Ce qui apparaît donc clairement dans tous les mouvements contestataires actuels, c’est la propension à considérer comme acquise la critique radicale de l’existant. Assez pensé, il faut agir ! Voilà le mot d’ordre universellement répandu et qui fait de tout contestataire le relais discipliné de l’anti-intellectualisme libéral. Car entre le : « ne pensez pas, consommez ! » et le : « ne pensez plus, agissez ! » il n’y a pas grand-chose d’autre qu’une table en terrasse au Bar des Amis. Faites la révolution, on verra après ! Mais c’est qu’on a déjà vu et que cette connaissance nous a rendu beaucoup plus exigeants. On a payé pour voir au siècle dernier, on veut désormais en savoir un peu plus avant de payer à nouveau. Et qu’on ne fasse pas de ceux qui parlent ainsi les alliés objectifs d’un ordre qui a vu, ces dernières décennies, sa contestation officielle devenir un magnifique repoussoir de tout questionnement sincère et inquiet. L’action spontanée n’a dans les faits jamais existée. Le fils, excédé par l’injustice, part en campagne. Il lui faut un costume. Il n’a pas le temps de s’en tailler un sur mesure. Il prend celui du père qui est trop petit. Sur le champ de bataille, il voit que les plus décidés, les plus radicaux, sont habillés comme lui. Ça le rassure et il adopte instantanément le vêtement qui ne lui allait pas. Et son fils fera de même.
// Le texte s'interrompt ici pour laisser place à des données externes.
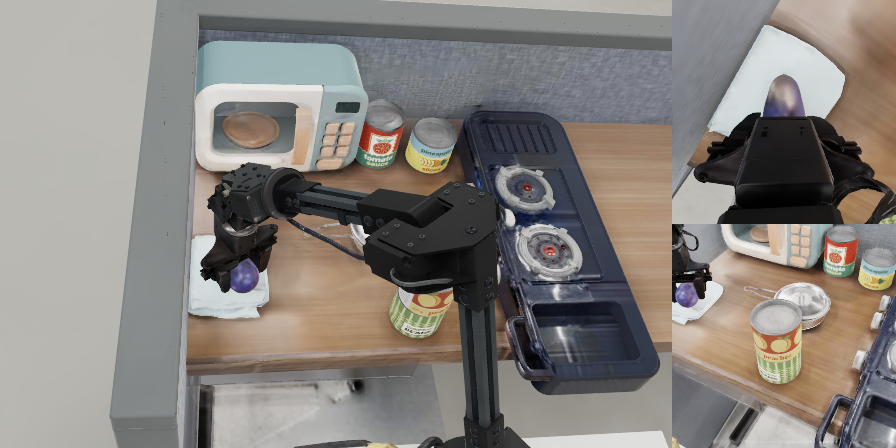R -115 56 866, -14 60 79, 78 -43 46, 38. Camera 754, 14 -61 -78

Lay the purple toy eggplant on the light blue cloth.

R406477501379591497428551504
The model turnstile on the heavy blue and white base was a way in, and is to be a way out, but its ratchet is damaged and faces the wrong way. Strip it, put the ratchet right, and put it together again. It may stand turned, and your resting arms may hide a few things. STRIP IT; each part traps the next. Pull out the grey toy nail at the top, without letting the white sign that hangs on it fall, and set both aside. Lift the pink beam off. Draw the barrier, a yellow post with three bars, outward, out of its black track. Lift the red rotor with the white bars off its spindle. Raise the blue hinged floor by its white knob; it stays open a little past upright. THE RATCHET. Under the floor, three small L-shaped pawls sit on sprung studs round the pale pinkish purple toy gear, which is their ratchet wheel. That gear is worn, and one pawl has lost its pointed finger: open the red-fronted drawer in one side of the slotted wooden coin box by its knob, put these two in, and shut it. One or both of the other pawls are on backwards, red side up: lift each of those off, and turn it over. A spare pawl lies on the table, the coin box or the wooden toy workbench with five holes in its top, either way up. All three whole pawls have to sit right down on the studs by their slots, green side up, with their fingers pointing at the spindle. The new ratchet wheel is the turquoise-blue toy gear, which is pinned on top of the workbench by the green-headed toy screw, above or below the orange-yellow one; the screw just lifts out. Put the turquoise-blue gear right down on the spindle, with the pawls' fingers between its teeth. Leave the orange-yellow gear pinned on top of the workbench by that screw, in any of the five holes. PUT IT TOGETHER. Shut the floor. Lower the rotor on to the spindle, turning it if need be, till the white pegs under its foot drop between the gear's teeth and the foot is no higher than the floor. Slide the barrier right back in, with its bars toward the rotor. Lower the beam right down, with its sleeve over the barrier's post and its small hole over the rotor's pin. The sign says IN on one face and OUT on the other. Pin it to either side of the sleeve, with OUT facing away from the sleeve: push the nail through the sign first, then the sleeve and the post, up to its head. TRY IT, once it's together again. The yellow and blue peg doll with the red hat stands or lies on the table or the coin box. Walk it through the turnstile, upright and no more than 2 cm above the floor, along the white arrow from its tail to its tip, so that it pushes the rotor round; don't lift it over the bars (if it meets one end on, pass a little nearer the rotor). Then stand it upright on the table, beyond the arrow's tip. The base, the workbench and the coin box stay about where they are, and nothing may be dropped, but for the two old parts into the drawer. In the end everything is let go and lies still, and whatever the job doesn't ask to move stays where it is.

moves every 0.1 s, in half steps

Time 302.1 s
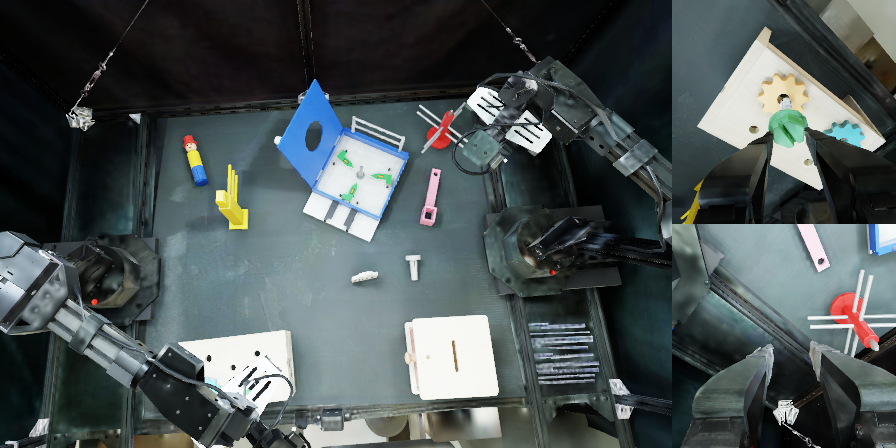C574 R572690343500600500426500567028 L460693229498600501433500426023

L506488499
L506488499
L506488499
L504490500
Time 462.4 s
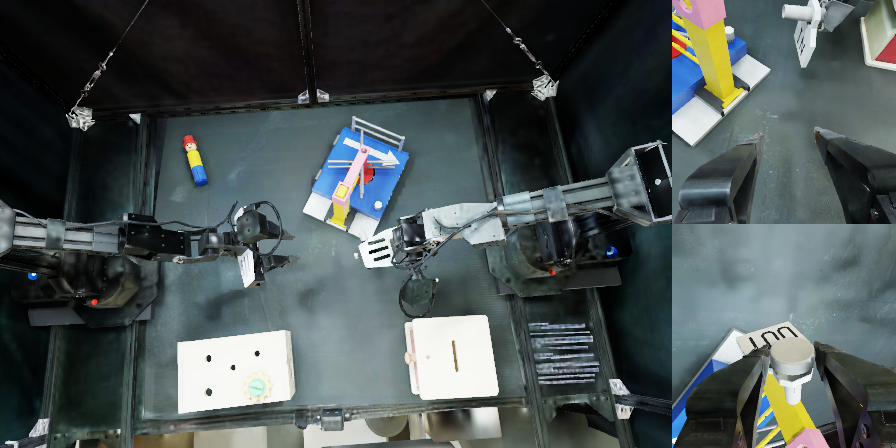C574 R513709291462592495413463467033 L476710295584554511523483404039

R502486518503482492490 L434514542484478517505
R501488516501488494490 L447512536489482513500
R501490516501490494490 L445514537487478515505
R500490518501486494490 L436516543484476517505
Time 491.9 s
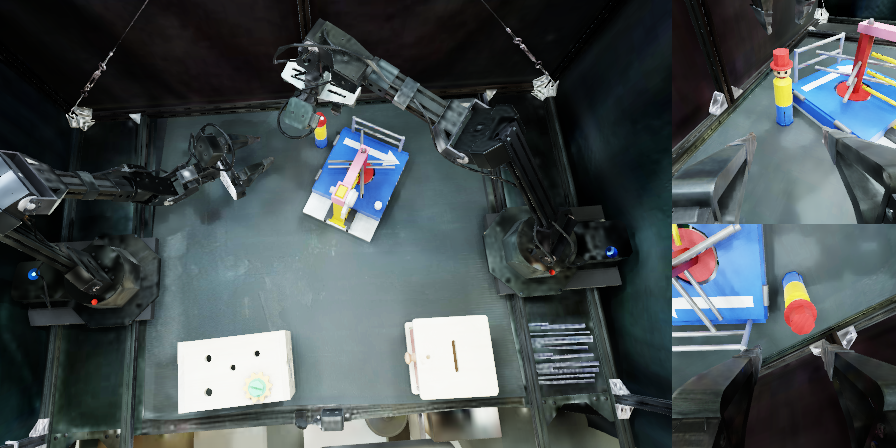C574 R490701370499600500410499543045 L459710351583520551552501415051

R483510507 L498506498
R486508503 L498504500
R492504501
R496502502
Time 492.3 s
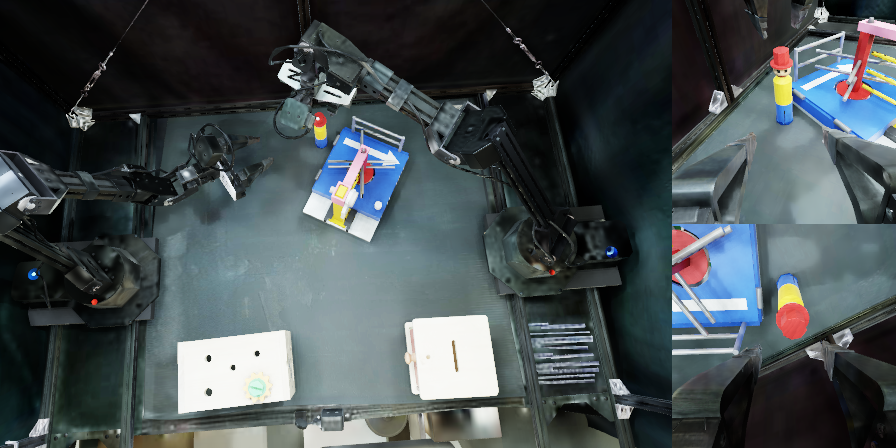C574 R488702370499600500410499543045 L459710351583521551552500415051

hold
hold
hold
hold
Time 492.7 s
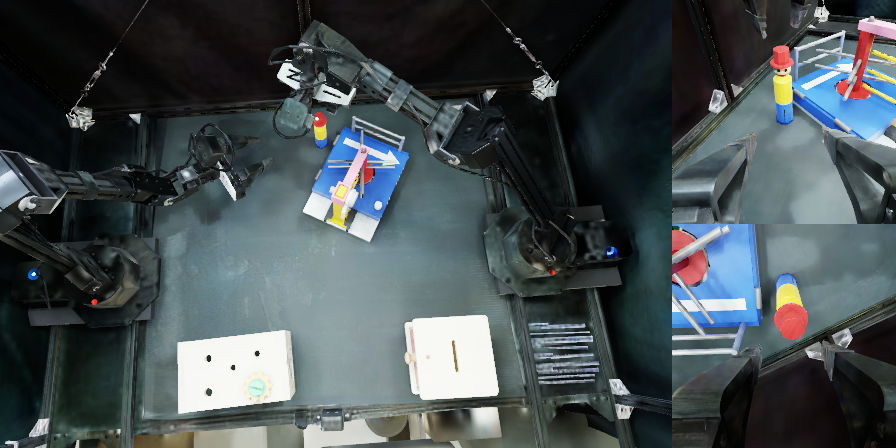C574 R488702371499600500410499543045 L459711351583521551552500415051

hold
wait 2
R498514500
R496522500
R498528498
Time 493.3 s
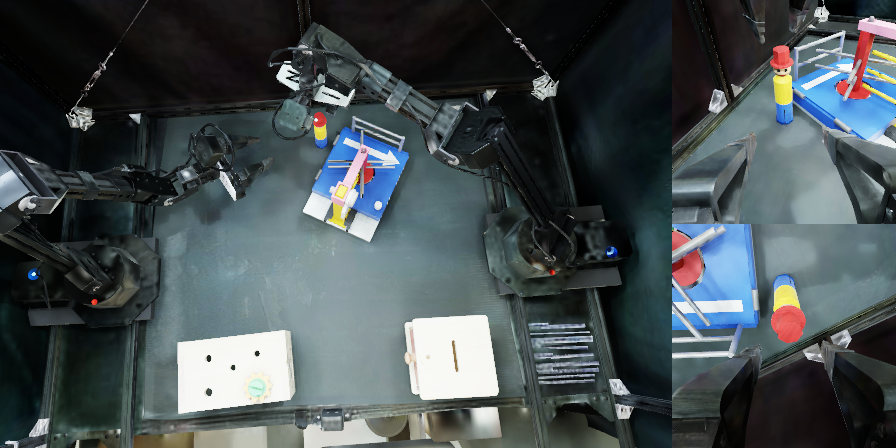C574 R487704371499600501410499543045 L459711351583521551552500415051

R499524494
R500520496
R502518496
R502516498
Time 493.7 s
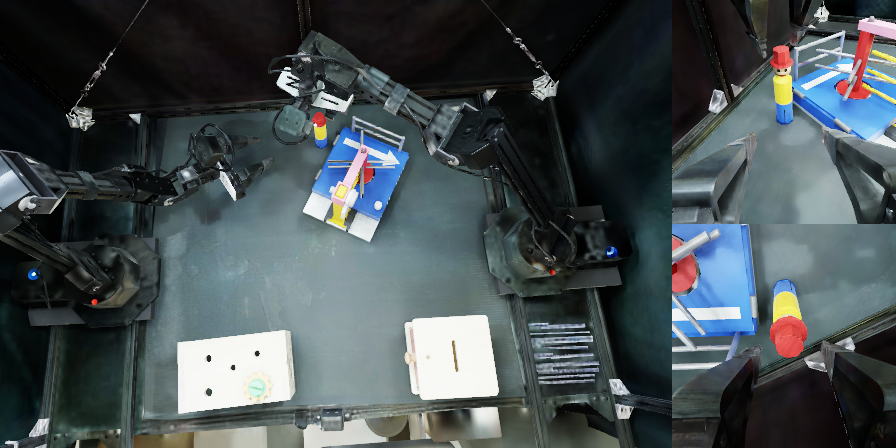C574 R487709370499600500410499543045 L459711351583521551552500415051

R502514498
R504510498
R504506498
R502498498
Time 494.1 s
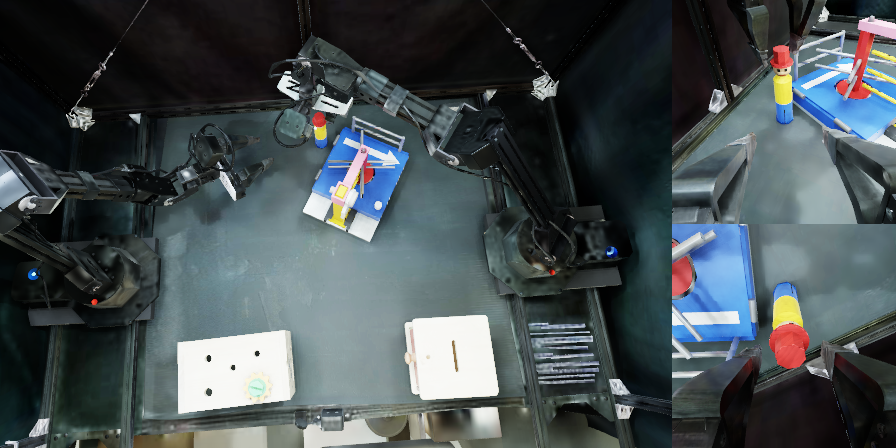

Et si la critique radicale n’avait pas atteint jusqu’à présent la racine du système? Cette simple question est déjà révolutionnaire par les temps qui courent. Quand à la pratique, chacun en a suffisamment au quotidien pour théoriser. Car le système désormais ne laisse plus rien ni personne en dehors de lui. Et l’autogestion ? Son principe est né à une époque scientiste où il n’était pas envisageable de douter de la qualité intrinsèque des forces productives, mais seulement de leur utilisation. Le progrès était, et il était bon. Il n’a jamais été question de rien d’autre dans les théories prolétariennes que de mettre au service de tous des forces productives réputées bonnes. C’est même leur intensification qui était en jeu. Il s’agissait d’enfourcher la machine après avoir éliminé les gêneurs bourgeois. Mais la machine est un tigre et ce tigre on ne le monte pas comme un paisible bœuf de labour. Nous serions plutôt, tous autant que nous sommes, ses bêtes de somme. A ce niveau de paradoxe, le changement de propriétaire ne suffit plus, même si le nouveau propriétaire est collectif. Bienvenue dans la tragédie ! Et bonne année 2009.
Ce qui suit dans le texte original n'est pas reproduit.